Do Large Language Models Know What They Don't Know? (2305.18153v2)

Published 29 May 2023 in cs.CL

Abstract: LLMs have a wealth of knowledge that allows them to excel in various NLP tasks. Current research focuses on enhancing their performance within their existing knowledge. Despite their vast knowledge, LLMs are still limited by the amount of information they can accommodate and comprehend. Therefore, the ability to understand their own limitations on the unknows, referred to as self-knowledge, is of paramount importance. This study aims to evaluate LLMs' self-knowledge by assessing their ability to identify unanswerable or unknowable questions. We introduce an automated methodology to detect uncertainty in the responses of these models, providing a novel measure of their self-knowledge. We further introduce a unique dataset, SelfAware, consisting of unanswerable questions from five diverse categories and their answerable counterparts. Our extensive analysis, involving 20 LLMs including GPT-3, InstructGPT, and LLaMA, discovering an intrinsic capacity for self-knowledge within these models. Moreover, we demonstrate that in-context learning and instruction tuning can further enhance this self-knowledge. Despite this promising insight, our findings also highlight a considerable gap between the capabilities of these models and human proficiency in recognizing the limits of their knowledge.

PDF Abstract

Do LLMs Know What They Don’t Know?

The investigation of self-awareness in LLMs has become an essential aspect of evaluating their robustness and reliability across various NLP tasks. This paper explores a critical facet of artificial intelligence: the capacity for LLMs to recognize and articulate their limitations—specifically, their ability to ascertain unanswerable or unknowable questions, termed as model self-knowledge.

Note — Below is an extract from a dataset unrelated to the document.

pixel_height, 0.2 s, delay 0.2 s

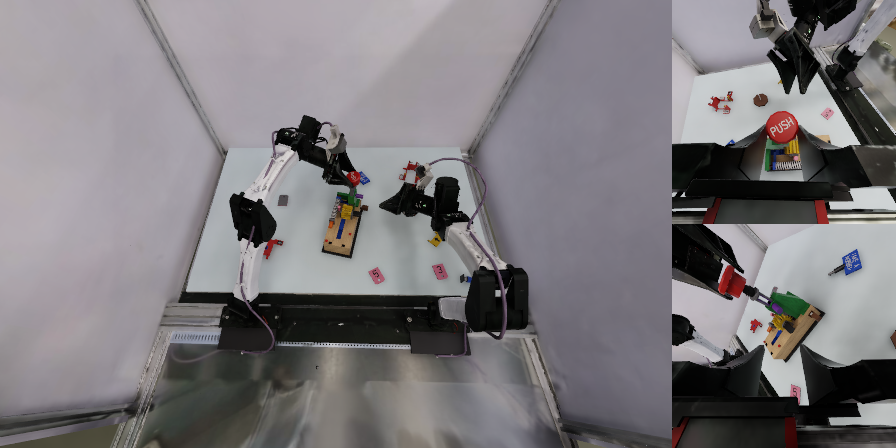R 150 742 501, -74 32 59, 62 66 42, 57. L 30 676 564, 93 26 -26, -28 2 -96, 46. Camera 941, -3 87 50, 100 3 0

The authors introduce an automated method to assess this self-knowledge by inspecting the uncertainty in model responses and propose a dedicated dataset named SelfAware, comprised of unanswerable questions from five distinct categories.

Methodological Approach

To systematically evaluate LLMs, the research employs an amalgam of automated uncertainty detection and text similarity functions, leading to quantitative measurements of self-knowledge using the F1 score. By incorporating a diverse array of unanswerable queries, the SelfAware dataset represents a significant augmentation over existing dataset landscapes. The dataset is structured to yield a more profound understanding of LLMs' capacity to discern answerable from unanswerable inputs, facilitating assessments grounded in real-world ambiguities wherein human judgment is required.

Empirical Evaluation

The empirical analysis focuses on 20 LLMs, including notable architectures such as GPT-3, InstructGPT, and LLaMA. The paper reveals that the intrinsic capacity for self-knowledge varies among these models, with enhancements observable through in-context learning and instruction tuning methods. For instance, current state-of-the-art models like GPT-4 displayed self-knowledge at 75.47%, a notable yet suboptimal level compared to human benchmarks. The findings demonstrate a significant gap between models and humans in the precise recognition of self-knowledge boundaries.

Key observations include:

Model Size Correlation: An increase in model size correlates with improved self-knowledge across all input forms.
Instruction Tuning Impact: Instruction tuning considerably enhances the self-knowledge capability in models, as seen with the InstructGPT series and LLaMA-derived models.
Input Form Influence: Richer context through instruction and example inclusion ameliorates models' self-awareness capabilities, evidenced by elevated performance metrics within the ICL input forms.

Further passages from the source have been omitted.